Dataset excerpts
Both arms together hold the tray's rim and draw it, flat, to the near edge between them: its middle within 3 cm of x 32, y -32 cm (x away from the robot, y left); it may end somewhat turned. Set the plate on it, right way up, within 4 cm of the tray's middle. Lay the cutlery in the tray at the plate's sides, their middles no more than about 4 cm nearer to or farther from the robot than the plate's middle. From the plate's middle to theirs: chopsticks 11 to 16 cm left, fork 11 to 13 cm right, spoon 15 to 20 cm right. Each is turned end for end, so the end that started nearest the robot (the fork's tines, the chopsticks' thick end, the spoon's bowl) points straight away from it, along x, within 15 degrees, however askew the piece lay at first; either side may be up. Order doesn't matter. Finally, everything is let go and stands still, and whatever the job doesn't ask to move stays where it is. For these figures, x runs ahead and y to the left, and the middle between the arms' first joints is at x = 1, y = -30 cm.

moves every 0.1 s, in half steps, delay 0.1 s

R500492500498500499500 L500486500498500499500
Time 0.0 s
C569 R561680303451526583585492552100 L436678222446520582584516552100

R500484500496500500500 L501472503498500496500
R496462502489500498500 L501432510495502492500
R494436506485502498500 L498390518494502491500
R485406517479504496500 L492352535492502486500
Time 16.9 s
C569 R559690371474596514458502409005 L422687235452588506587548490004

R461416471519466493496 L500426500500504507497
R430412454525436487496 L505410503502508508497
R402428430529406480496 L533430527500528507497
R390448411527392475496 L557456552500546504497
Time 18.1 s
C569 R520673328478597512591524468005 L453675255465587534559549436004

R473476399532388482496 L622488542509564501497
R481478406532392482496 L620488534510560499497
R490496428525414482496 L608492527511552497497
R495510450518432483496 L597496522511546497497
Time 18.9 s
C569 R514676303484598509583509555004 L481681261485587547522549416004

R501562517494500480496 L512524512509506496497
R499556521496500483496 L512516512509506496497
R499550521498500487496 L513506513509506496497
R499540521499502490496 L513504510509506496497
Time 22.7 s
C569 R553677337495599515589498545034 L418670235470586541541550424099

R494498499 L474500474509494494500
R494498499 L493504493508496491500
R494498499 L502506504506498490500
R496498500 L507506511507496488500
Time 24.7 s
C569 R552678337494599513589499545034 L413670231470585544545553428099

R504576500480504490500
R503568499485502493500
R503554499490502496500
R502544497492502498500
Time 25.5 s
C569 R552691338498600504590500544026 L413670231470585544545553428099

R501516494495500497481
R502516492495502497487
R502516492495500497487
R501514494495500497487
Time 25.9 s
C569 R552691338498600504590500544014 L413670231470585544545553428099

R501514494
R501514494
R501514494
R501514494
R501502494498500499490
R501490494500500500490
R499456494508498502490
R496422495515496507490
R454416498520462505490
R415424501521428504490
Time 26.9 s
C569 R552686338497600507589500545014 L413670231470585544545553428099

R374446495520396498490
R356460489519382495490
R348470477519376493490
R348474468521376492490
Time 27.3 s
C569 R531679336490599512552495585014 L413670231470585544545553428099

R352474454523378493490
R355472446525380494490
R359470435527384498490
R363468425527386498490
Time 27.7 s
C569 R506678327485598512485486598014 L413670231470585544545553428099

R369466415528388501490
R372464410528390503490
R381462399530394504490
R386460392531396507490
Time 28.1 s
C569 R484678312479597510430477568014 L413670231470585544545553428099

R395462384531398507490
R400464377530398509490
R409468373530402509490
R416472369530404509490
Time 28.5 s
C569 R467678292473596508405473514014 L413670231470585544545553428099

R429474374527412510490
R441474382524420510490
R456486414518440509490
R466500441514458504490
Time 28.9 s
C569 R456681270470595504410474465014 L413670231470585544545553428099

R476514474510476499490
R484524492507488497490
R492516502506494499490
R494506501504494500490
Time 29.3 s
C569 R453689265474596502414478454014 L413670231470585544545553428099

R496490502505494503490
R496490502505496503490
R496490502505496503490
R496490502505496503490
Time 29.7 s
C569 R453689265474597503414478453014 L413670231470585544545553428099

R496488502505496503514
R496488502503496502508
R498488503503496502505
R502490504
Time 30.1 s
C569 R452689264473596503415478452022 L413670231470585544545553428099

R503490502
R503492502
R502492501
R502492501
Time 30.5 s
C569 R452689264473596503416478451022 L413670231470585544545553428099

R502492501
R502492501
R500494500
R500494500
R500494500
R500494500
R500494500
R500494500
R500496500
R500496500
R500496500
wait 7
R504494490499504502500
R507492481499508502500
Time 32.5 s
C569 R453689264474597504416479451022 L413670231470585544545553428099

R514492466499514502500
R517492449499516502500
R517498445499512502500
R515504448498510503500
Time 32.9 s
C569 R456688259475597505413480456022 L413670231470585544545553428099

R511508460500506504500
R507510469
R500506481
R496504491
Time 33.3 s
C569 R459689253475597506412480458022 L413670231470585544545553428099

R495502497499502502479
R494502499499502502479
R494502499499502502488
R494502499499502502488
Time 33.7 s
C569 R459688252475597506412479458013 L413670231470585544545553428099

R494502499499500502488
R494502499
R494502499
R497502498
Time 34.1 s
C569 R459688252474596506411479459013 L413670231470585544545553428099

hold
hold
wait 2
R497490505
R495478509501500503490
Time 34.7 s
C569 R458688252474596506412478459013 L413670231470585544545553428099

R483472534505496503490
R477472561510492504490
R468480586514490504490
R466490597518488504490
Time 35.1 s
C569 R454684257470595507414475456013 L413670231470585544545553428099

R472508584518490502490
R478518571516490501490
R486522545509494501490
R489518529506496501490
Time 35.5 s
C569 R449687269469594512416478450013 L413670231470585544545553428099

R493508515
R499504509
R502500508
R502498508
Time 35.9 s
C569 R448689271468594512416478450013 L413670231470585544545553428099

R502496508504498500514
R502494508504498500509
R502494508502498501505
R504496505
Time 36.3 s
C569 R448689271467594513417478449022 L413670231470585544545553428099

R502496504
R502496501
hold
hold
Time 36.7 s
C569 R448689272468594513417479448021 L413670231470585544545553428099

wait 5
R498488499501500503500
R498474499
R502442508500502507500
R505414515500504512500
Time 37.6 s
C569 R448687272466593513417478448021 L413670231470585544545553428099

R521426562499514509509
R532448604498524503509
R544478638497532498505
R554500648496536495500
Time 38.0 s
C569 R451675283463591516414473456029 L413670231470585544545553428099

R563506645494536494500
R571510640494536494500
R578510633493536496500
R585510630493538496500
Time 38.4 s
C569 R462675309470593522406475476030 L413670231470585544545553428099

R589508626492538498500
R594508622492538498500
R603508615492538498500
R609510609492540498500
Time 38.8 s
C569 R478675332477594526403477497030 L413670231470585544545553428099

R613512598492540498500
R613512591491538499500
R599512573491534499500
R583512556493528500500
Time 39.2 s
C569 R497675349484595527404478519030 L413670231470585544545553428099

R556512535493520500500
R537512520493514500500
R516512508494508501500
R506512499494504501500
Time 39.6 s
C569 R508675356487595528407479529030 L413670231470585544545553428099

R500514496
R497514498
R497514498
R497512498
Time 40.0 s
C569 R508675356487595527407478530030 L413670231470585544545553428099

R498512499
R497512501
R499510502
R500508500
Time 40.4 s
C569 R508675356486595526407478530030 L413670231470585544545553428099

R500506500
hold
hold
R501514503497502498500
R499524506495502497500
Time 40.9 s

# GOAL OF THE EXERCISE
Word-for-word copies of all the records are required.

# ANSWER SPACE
Both arms together hold the tray's rim and draw it, flat, to the near edge between them: its middle within 3 cm of x 32, y -32 cm (x away from the robot, y left); it may end somewhat turned. Set the plate on it, right way up, within 4 cm of the tray's middle. Lay the cutlery in the tray at the plate's sides, their middles no more than about 4 cm nearer to or farther from the robot than the plate's middle. From the plate's middle to theirs: chopsticks 11 to 16 cm left, fork 11 to 13 cm right, spoon 15 to 20 cm right. Each is turned end for end, so the end that started nearest the robot (the fork's tines, the chopsticks' thick end, the spoon's bowl) points straight away from it, along x, within 15 degrees, however askew the piece lay at first; either side may be up. Order doesn't matter. Finally, everything is let go and stands still, and whatever the job doesn't ask to move stays where it is. For these figures, x runs ahead and y to the left, and the middle between the arms' first joints is at x = 1, y = -30 cm.

moves every 0.1 s, in half steps, delay 0.1 s

R500492500498500499500 L500486500498500499500
Time 0.0 s
C569 R561680303451526583585492552100 L436678222446520582584516552100

R500484500496500500500 L501472503498500496500
R496462502489500498500 L501432510495502492500
R494436506485502498500 L498390518494502491500
R485406517479504496500 L492352535492502486500
Time 16.9 s
C569 R559690371474596514458502409005 L422687235452588506587548490004

R461416471519466493496 L500426500500504507497
R430412454525436487496 L505410503502508508497
R402428430529406480496 L533430527500528507497
R390448411527392475496 L557456552500546504497
Time 18.1 s
C569 R520673328478597512591524468005 L453675255465587534559549436004

R473476399532388482496 L622488542509564501497
R481478406532392482496 L620488534510560499497
R490496428525414482496 L608492527511552497497
R495510450518432483496 L597496522511546497497
Time 18.9 s
C569 R514676303484598509583509555004 L481681261485587547522549416004

R501562517494500480496 L512524512509506496497
R499556521496500483496 L512516512509506496497
R499550521498500487496 L513506513509506496497
R499540521499502490496 L513504510509506496497
Time 22.7 s
C569 R553677337495599515589498545034 L418670235470586541541550424099

R494498499 L474500474509494494500
R494498499 L493504493508496491500
R494498499 L502506504506498490500
R496498500 L507506511507496488500
Time 24.7 s
C569 R552678337494599513589499545034 L413670231470585544545553428099

R504576500480504490500
R503568499485502493500
R503554499490502496500
R502544497492502498500
Time 25.5 s
C569 R552691338498600504590500544026 L413670231470585544545553428099

R501516494495500497481
R502516492495502497487
R502516492495500497487
R501514494495500497487
Time 25.9 s
C569 R552691338498600504590500544014 L413670231470585544545553428099

R501514494
R501514494
R501514494
R501514494
R501502494498500499490
R501490494500500500490
R499456494508498502490
R496422495515496507490
R454416498520462505490
R415424501521428504490
Time 26.9 s
C569 R552686338497600507589500545014 L413670231470585544545553428099

R374446495520396498490
R356460489519382495490
R348470477519376493490
R348474468521376492490
Time 27.3 s
C569 R531679336490599512552495585014 L413670231470585544545553428099

R352474454523378493490
R355472446525380494490
R359470435527384498490
R363468425527386498490
Time 27.7 s
C569 R506678327485598512485486598014 L413670231470585544545553428099

R369466415528388501490
R372464410528390503490
R381462399530394504490
R386460392531396507490
Time 28.1 s
C569 R484678312479597510430477568014 L413670231470585544545553428099

R395462384531398507490
R400464377530398509490
R409468373530402509490
R416472369530404509490
Time 28.5 s
C569 R467678292473596508405473514014 L413670231470585544545553428099

R429474374527412510490
R441474382524420510490
R456486414518440509490
R466500441514458504490
Time 28.9 s
C569 R456681270470595504410474465014 L413670231470585544545553428099

R476514474510476499490
R484524492507488497490
R492516502506494499490
R494506501504494500490
Time 29.3 s
C569 R453689265474596502414478454014 L413670231470585544545553428099

R496490502505494503490
R496490502505496503490
R496490502505496503490
R496490502505496503490
Time 29.7 s
C569 R453689265474597503414478453014 L413670231470585544545553428099

R496488502505496503514
R496488502503496502508
R498488503503496502505
R502490504
Time 30.1 s
C569 R452689264473596503415478452022 L413670231470585544545553428099

R503490502
R503492502
R502492501
R502492501
Time 30.5 s
C569 R452689264473596503416478451022 L413670231470585544545553428099

R502492501
R502492501
R500494500
R500494500
R500494500
R500494500
R500494500
R500494500
R500496500
R500496500
R500496500
wait 7
R504494490499504502500
R507492481499508502500
Time 32.5 s
C569 R453689264474597504416479451022 L413670231470585544545553428099

R514492466499514502500
R517492449499516502500
R517498445499512502500
R515504448498510503500
Time 32.9 s
C569 R456688259475597505413480456022 L413670231470585544545553428099

R511508460500506504500
R507510469
R500506481
R496504491
Time 33.3 s
C569 R459689253475597506412480458022 L413670231470585544545553428099

R495502497499502502479
R494502499499502502479
R494502499499502502488
R494502499499502502488
Time 33.7 s
C569 R459688252475597506412479458013 L413670231470585544545553428099

R494502499499500502488
R494502499
R494502499
R497502498
Time 34.1 s
C569 R459688252474596506411479459013 L413670231470585544545553428099

hold
hold
wait 2
R497490505
R495478509501500503490
Time 34.7 s
C569 R458688252474596506412478459013 L413670231470585544545553428099

R483472534505496503490
R477472561510492504490
R468480586514490504490
R466490597518488504490
Time 35.1 s
C569 R454684257470595507414475456013 L413670231470585544545553428099

R472508584518490502490
R478518571516490501490
R486522545509494501490
R489518529506496501490
Time 35.5 s
C569 R449687269469594512416478450013 L413670231470585544545553428099

R493508515
R499504509
R502500508
R502498508
Time 35.9 s
C569 R448689271468594512416478450013 L413670231470585544545553428099

R502496508504498500514
R502494508504498500509
R502494508502498501505
R504496505
Time 36.3 s
C569 R448689271467594513417478449022 L413670231470585544545553428099

R502496504
R502496501
hold
hold
Time 36.7 s
C569 R448689272468594513417479448021 L413670231470585544545553428099

wait 5
R498488499501500503500
R498474499
R502442508500502507500
R505414515500504512500
Time 37.6 s
C569 R448687272466593513417478448021 L413670231470585544545553428099

R521426562499514509509
R532448604498524503509
R544478638497532498505
R554500648496536495500
Time 38.0 s
C569 R451675283463591516414473456029 L413670231470585544545553428099

R563506645494536494500
R571510640494536494500
R578510633493536496500
R585510630493538496500
Time 38.4 s
C569 R462675309470593522406475476030 L413670231470585544545553428099

R589508626492538498500
R594508622492538498500
R603508615492538498500
R609510609492540498500
Time 38.8 s
C569 R478675332477594526403477497030 L413670231470585544545553428099

R613512598492540498500
R613512591491538499500
R599512573491534499500
R583512556493528500500
Time 39.2 s
C569 R497675349484595527404478519030 L413670231470585544545553428099

R556512535493520500500
R537512520493514500500
R516512508494508501500
R506512499494504501500
Time 39.6 s
C569 R508675356487595528407479529030 L413670231470585544545553428099

R500514496
R497514498
R497514498
R497512498
Time 40.0 s
C569 R508675356487595527407478530030 L413670231470585544545553428099

R498512499
R497512501
R499510502
R500508500
Time 40.4 s
C569 R508675356486595526407478530030 L413670231470585544545553428099

R500506500
hold
hold
R501514503497502498500
R499524506495502497500
Time 40.9 s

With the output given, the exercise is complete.